- Genre: Drama Horror
- Written by: Jennifer Maisel
- Directed by: Christopher Leitch
- Starring: Shannen Doherty Julie Benz Daniel Cosgrove Taraji P. Henson Kate Jackson
- Music by: Peter Manning Robinson
- Country of origin: United States
- Original language: English

Production
- Executive producers: Aaron Spelling E. Duke Vincent
- Producers: Robert Berger Murray Shostak
- Cinematography: Sergei Kozlov
- Editor: John Duffy
- Running time: 87 minutes
- Production company: Spelling Television

Original release
- Network: ABC
- Release: March 13, 2000

= Satan's School for Girls (2000 film) =

Satan's School for Girls is a 2000 American made-for-television horror film directed by Christopher Leitch and starring Shannen Doherty, Julie Benz, Daniel Cosgrove and Kate Jackson. The film premiered on ABC on March 13, 2000. It is a remake of a 1973 ABC Movie of the Week of the same name.

==Plot==
The TV movie is about a woman, Beth Hammersmith, who attends Fallbridge College for Girls under the name Karen Oxford, to find out why her sister, who attended the college, is believed to have committed suicide.
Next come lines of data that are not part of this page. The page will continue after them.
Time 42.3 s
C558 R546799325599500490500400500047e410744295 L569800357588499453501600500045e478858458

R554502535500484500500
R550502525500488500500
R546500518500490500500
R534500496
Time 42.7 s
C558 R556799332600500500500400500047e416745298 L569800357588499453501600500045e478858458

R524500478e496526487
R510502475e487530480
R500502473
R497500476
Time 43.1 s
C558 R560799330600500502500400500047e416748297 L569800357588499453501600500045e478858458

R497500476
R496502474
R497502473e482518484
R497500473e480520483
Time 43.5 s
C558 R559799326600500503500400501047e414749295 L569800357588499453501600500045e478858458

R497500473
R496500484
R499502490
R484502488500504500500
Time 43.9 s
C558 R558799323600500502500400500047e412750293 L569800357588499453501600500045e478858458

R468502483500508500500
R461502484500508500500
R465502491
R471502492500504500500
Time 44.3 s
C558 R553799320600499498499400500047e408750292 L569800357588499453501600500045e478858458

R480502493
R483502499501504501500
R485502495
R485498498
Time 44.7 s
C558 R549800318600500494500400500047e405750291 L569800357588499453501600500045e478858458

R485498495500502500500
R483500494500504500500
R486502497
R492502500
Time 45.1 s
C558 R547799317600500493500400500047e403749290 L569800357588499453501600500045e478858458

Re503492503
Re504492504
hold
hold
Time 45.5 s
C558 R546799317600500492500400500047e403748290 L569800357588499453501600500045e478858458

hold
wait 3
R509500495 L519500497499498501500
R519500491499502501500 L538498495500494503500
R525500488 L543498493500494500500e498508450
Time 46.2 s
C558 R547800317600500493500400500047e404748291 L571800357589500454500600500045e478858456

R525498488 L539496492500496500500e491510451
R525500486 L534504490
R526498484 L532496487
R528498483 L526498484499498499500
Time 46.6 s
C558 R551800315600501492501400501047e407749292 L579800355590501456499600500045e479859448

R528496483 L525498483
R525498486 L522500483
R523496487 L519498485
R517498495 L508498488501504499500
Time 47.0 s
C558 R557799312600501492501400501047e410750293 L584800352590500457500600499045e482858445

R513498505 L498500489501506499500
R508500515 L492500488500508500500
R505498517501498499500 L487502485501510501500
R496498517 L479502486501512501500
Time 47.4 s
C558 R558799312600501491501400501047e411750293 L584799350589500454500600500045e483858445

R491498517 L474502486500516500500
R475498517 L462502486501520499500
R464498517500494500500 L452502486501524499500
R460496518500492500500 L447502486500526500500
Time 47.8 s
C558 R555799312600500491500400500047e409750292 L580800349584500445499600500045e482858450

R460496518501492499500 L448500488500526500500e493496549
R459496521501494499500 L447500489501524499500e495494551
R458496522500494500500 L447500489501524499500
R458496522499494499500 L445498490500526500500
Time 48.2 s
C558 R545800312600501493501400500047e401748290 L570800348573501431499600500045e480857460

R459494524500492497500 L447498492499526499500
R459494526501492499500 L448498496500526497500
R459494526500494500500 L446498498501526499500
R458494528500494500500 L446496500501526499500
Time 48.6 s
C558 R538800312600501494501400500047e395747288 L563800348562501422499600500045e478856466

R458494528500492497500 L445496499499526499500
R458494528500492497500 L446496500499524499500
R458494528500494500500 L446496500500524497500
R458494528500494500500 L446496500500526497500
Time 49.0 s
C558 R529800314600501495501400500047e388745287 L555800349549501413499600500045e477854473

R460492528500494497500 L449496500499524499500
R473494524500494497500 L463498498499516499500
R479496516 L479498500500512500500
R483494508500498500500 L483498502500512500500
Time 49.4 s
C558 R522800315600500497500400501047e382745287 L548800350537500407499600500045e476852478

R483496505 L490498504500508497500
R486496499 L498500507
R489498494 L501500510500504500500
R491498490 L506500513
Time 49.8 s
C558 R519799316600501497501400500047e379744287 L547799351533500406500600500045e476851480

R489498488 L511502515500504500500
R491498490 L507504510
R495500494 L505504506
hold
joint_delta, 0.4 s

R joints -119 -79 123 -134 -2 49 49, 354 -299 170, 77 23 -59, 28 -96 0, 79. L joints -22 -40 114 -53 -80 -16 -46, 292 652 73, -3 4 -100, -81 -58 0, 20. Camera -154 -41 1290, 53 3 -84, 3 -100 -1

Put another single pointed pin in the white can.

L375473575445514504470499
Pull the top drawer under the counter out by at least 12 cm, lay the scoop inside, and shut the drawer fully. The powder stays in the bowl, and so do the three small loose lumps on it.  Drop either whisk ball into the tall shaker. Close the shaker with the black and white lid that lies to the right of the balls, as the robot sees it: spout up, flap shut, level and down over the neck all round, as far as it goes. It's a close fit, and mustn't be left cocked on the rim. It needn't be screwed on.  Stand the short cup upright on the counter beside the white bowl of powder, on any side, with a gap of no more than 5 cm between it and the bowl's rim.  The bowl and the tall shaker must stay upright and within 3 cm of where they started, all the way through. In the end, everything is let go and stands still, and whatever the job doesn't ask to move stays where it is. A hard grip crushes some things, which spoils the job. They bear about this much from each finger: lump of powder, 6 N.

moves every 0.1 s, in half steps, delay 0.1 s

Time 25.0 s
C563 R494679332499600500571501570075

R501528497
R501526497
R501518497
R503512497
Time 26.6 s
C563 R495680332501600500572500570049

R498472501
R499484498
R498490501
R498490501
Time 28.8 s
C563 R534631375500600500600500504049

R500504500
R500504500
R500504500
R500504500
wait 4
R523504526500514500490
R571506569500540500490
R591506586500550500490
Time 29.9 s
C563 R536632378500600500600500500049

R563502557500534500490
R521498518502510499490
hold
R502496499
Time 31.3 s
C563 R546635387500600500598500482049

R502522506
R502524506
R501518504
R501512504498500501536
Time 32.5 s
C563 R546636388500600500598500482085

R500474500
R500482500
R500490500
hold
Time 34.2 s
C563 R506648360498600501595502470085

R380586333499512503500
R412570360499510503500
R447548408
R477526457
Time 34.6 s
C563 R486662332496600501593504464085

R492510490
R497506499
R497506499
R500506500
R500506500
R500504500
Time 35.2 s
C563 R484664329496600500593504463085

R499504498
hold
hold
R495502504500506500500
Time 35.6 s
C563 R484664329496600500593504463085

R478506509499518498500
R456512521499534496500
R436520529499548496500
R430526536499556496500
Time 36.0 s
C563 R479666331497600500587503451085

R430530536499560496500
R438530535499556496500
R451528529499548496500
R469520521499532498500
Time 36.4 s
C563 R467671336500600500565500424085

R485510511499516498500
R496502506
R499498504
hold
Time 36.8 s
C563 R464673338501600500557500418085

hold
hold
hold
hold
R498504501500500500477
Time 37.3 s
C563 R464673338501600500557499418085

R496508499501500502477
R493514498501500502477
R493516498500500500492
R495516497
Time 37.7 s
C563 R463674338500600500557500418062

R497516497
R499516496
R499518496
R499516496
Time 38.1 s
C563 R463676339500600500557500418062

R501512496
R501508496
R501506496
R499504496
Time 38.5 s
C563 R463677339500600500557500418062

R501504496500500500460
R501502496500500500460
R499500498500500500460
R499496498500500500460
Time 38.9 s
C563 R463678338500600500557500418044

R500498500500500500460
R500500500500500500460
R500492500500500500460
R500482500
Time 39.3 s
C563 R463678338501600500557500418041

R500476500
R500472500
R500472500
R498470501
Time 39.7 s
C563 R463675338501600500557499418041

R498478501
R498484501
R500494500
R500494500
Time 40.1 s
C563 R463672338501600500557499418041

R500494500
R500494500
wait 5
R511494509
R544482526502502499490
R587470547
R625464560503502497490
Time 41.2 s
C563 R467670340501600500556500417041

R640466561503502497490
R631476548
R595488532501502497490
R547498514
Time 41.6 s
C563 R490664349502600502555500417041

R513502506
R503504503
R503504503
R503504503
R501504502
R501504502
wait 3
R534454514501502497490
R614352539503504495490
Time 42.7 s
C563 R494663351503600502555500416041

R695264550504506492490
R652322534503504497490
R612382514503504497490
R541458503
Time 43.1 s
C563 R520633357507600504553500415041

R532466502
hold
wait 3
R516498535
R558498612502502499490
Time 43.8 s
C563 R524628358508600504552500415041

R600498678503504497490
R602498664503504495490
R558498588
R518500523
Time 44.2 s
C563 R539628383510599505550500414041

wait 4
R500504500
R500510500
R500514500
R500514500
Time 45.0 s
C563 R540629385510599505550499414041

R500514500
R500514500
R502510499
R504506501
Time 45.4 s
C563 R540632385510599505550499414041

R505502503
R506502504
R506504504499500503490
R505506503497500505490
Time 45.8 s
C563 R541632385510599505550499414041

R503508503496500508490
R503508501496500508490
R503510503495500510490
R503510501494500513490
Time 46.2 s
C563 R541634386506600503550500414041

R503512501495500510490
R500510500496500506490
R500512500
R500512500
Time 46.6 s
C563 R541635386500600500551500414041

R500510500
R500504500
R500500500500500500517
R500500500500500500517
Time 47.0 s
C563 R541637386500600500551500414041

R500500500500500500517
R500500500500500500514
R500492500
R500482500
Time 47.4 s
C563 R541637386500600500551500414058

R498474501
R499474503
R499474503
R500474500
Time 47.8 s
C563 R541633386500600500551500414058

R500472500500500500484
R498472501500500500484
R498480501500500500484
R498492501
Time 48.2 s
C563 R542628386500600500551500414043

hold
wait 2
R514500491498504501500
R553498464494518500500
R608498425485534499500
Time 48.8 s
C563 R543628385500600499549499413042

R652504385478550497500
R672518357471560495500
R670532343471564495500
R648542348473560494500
Once she is enrolled, she soon discovers a Satanic cult of witches, who call themselves "The Five", who want Beth to join the cult. The Dean is played by Kate Jackson, who portrayed the character of Roberta Lockhart in the original 1973 film.

==Cast==

- Shannen Doherty as Beth Hammersmith/Karen Oxford
- Julie Benz as Alison Kingsley
- Daniel Cosgrove as Mark Lantch
- Richard Joseph Paul as Nick Delacroix
- Taraji P. Henson as Paige
- Aimée Castle as Courtney
- Mandy Schaffer as Hillary
- Victoria Sanchez as Lisa Bagley
- Kate Jackson as The Dean
- Irene Contogiorgis as Jenny Hammersmith
- Alan Fawcett as Ruben
- Jessica Goldapple as Kim
- Christian Paul as T.J.
- Adam MacDonald as Blake
- Jonathan Stark as Mr. Hammersmith

==Production==
The film was directed by Christopher Leitch and is a remake of the 1973 version. The movie was also filmed in the city of Montreal, Quebec and the John Abbott College was used for the movie's campus.

==Release==
The film first aired on March 13, 2000 on ABC.